Figure 7.1.1. Use these plots to sketch the vectors requested in the preview activity.

Suppose that \(D=\begin{bmatrix} 3 & 0 \\ 0 & -1 \end{bmatrix}\) and that \(\mathbf e_1 = \twovec10\) and \(\mathbf e_2=\twovec01\text{.}\)
1. Sketch the vectors \(\mathbf e_1\) and \(D\mathbf e_1\) on the left side of Figure 7.1.1.
2. Sketch the vectors \(\mathbf e_2\) and \(D\mathbf e_2\) on the left side of Figure 7.1.1.
3. Sketch the vectors \(\mathbf e_1+2\mathbf e_2\) and \(D(\mathbf e_1+2\mathbf e_2)\) on the left side.
4. Give a geometric description of the matrix transformation defined by \(D\text{.}\)
Now suppose we have vectors \(\mathbf v_1=\twovec11\) and \(\mathbf v_2=\twovec{-1}1\) and that \(A\) is a \(2\times2\) matrix such that
\begin{equation*} A\mathbf v_1 = 3\mathbf v_1, \hspace{24pt} A\mathbf v_2 = -\mathbf v_2. \end{equation*}

That is, \(\mathbf v_1\) and \(\mathbf v_2\) are eigenvectors of \(A\text{.}\)
1. Sketch the vectors \(\mathbf v_1\) and \(A\mathbf v_1\) on the right side of Figure 7.1.1.
2. Sketch the vectors \(\mathbf v_2\) and \(A\mathbf v_2\) on the right side of Figure 7.1.1.
3. Sketch the vectors \(\mathbf v_1+2\mathbf v_2\) and \(A(\mathbf v_1+2\mathbf v_2)\) on the right side.
4. Give a geometric description of the matrix transformation defined by \(A\text{.}\)
In what ways are the matrix transformations defined by \(D\) and \(A\) related to one another?

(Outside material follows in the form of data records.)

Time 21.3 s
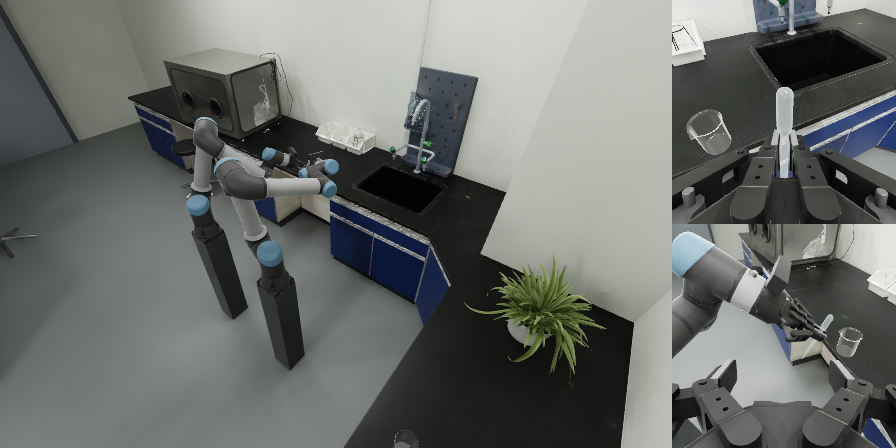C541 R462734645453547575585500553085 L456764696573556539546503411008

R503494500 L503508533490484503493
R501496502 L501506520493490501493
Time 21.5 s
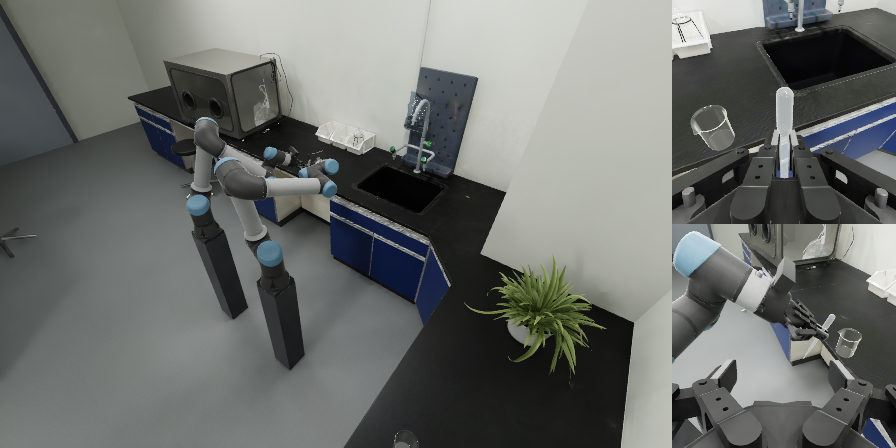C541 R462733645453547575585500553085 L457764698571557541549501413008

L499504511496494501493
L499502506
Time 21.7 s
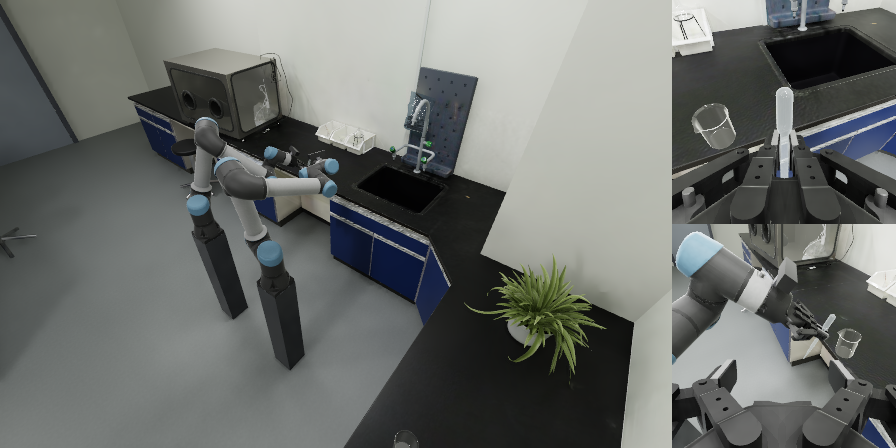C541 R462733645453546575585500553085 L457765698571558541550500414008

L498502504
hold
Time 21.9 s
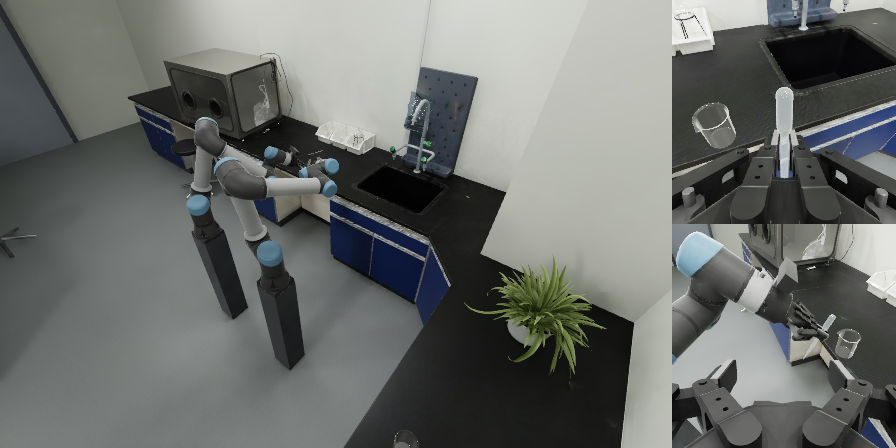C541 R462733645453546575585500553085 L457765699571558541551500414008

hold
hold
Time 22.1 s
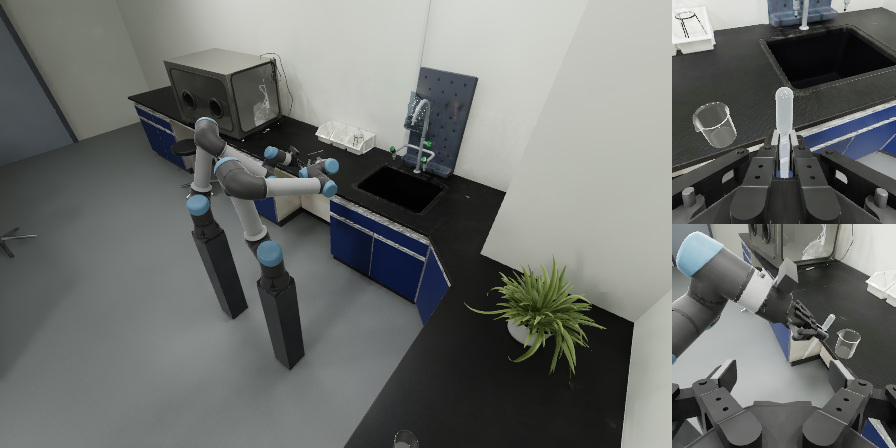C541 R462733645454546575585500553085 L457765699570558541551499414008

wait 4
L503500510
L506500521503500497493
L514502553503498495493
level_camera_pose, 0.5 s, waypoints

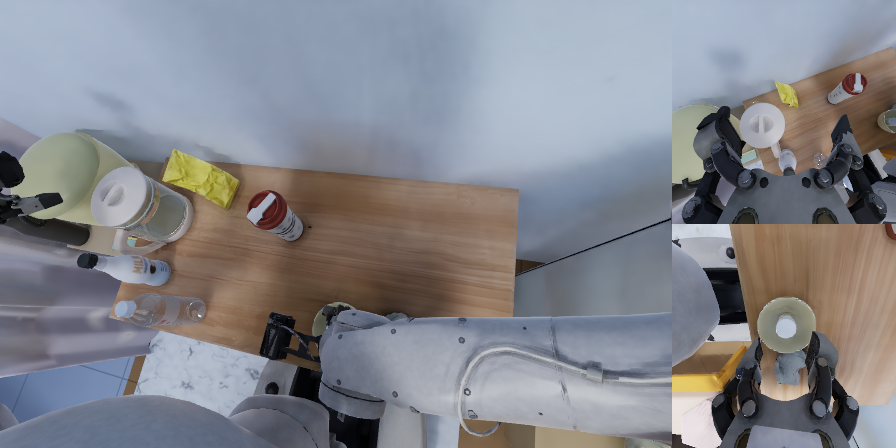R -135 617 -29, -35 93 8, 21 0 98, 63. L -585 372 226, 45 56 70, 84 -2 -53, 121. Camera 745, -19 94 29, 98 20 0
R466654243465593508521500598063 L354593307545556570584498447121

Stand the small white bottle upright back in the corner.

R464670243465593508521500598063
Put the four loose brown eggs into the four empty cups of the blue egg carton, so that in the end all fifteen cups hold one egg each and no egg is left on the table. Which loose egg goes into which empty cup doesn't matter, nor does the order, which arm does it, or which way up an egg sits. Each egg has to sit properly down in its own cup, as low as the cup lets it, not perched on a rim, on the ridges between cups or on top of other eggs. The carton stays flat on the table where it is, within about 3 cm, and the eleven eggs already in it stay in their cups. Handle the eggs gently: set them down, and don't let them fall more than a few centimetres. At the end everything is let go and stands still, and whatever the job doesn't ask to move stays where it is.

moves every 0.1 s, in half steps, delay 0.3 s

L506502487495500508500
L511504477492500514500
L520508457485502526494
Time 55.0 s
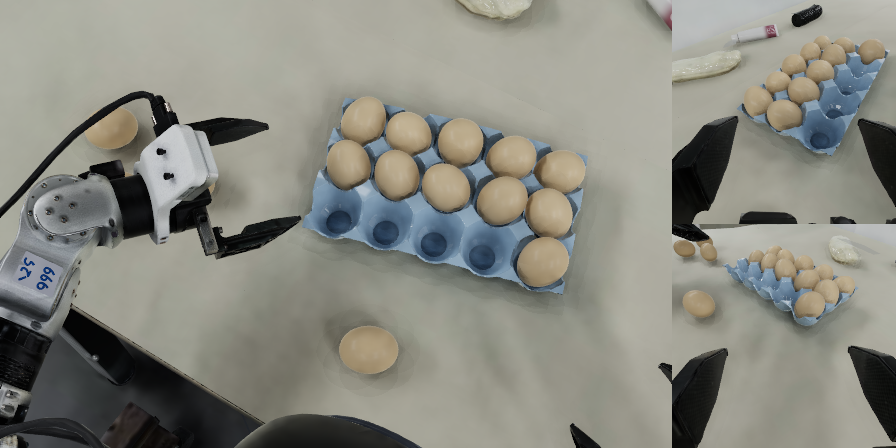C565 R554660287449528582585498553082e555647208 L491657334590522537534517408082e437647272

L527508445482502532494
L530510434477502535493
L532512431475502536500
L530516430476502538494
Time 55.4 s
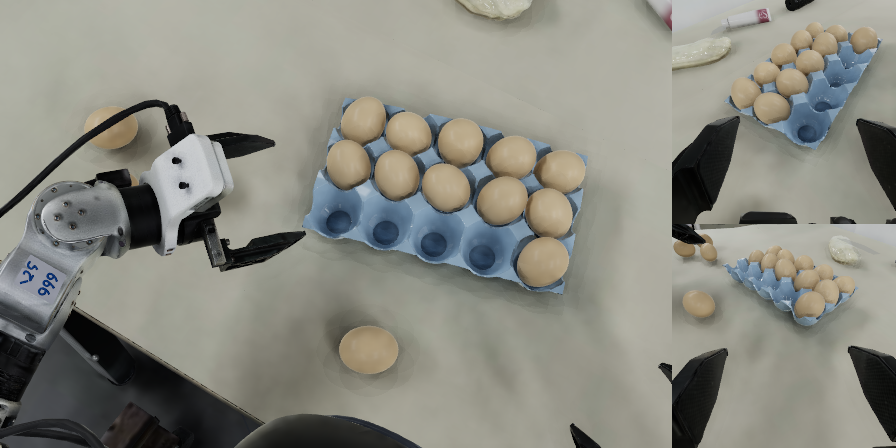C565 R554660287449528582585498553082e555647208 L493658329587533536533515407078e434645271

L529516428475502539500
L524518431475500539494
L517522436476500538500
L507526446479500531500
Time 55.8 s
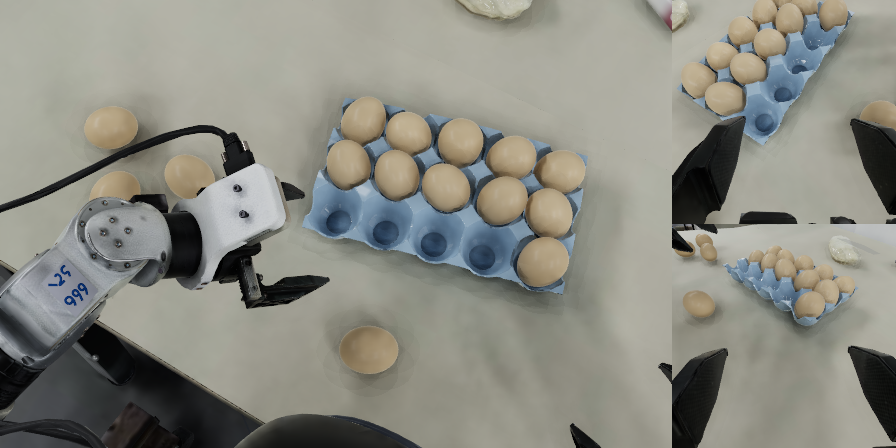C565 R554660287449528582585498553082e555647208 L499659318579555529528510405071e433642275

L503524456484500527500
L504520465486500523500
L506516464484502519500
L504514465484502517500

The preview activity asks us to compare the matrix transformations defined by two matrices, a diagonal matrix \(D\) and a matrix \(A\) whose eigenvectors are given to us. The transformation defined by \(D\) stretches horizontally by a factor of 3 and reflects in the horizontal axis, as shown in Figure 7.1.2

Figure 7.1.2. The matrix transformation defined by \(D\text{.}\)

By contrast, the transformation defined by \(A\) stretches the plane by a factor of 3 in the direction of \(\mathbf v_1\) and reflects in the line defined by \(\mathbf v_1\text{,}\) as seen in Figure 7.1.3.

Figure 7.1.3. The matrix transformation defined by \(A\text{.}\)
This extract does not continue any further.